With white labor increasingly troublesome, slaves
(earlier a small fraction of the workforce) began to be imported from West
Africa by the tens of thousands in the 1680s, and soon became essential to
the colonial economy. Slaves in the Deep South died rapidly of disease and
overwork, but those in the Chesapeake tobacco region survived longer. Their
numbers eventually increased by natural reproduction and they developed a
distinctive African American way of life that combined African elements with
features developed in the New World.
By contrast with the South, New Englands
clean water and cool air contributed to a healthy way of life, which added ten years to the average English life span.
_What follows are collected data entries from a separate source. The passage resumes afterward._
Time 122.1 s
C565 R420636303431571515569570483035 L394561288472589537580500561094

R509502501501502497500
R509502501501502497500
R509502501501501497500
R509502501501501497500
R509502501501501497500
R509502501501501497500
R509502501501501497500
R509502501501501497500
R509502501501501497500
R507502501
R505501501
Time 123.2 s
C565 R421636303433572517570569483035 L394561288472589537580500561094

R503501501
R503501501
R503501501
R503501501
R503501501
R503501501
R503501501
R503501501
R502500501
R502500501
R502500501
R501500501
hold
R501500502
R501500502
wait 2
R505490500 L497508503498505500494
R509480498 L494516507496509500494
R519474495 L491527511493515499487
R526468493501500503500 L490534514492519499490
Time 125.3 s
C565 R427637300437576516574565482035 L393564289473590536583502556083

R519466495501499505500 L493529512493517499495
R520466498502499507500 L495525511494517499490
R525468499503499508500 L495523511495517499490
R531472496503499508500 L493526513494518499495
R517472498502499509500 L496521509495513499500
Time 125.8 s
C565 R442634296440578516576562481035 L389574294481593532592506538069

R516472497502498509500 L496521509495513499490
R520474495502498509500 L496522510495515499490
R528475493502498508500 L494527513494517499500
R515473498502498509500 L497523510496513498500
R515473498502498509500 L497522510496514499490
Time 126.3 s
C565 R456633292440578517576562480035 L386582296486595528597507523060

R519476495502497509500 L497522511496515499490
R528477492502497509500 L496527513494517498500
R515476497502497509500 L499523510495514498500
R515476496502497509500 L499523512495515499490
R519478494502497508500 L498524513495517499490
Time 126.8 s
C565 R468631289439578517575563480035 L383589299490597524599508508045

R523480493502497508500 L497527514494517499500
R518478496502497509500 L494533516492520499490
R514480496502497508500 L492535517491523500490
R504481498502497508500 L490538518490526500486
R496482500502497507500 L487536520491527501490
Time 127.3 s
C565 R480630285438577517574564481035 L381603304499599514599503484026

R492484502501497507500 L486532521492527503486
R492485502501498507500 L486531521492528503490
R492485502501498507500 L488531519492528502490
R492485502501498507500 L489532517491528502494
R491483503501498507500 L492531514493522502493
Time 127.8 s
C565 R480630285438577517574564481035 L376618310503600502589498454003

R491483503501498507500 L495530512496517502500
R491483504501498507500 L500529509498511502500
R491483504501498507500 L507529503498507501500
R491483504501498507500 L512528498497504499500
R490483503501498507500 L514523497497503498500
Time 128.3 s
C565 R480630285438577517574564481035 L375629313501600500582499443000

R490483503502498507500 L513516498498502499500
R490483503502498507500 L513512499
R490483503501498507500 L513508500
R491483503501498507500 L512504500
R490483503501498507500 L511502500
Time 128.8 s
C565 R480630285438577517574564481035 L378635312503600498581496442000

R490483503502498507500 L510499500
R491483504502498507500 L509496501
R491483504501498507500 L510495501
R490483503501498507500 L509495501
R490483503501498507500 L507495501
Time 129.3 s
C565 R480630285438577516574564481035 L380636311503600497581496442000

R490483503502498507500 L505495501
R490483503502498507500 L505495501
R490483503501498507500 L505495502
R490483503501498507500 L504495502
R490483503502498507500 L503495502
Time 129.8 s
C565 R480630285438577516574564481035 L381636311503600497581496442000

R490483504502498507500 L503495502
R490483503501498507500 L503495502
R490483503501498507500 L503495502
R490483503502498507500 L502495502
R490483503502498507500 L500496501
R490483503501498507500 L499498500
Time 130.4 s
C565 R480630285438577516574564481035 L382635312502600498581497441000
The
New England way of life centered on strong families and tightly knit towns
and churches, which were relatively democratic and equal by seventeenth-century
standards. By the late seventeenth century, however, social and religious
tensions developed in these narrow communities, as the Salem witch hysteria
dramatically illustrates.
Rocky soil forced many New Englanders to turn
to fishing and merchant shipping for their livelihoods. Their difficult lives
and stern religion made New Englanders tough, idealistic, purposeful, and
resourceful. In later years they spread these same values across much of American
society.
Seventeenth-century American society was still
almost entirely simple and agrarian. Would-be aristocrats who tried to recreate
the social hierarchies of Europe were generally frustrated.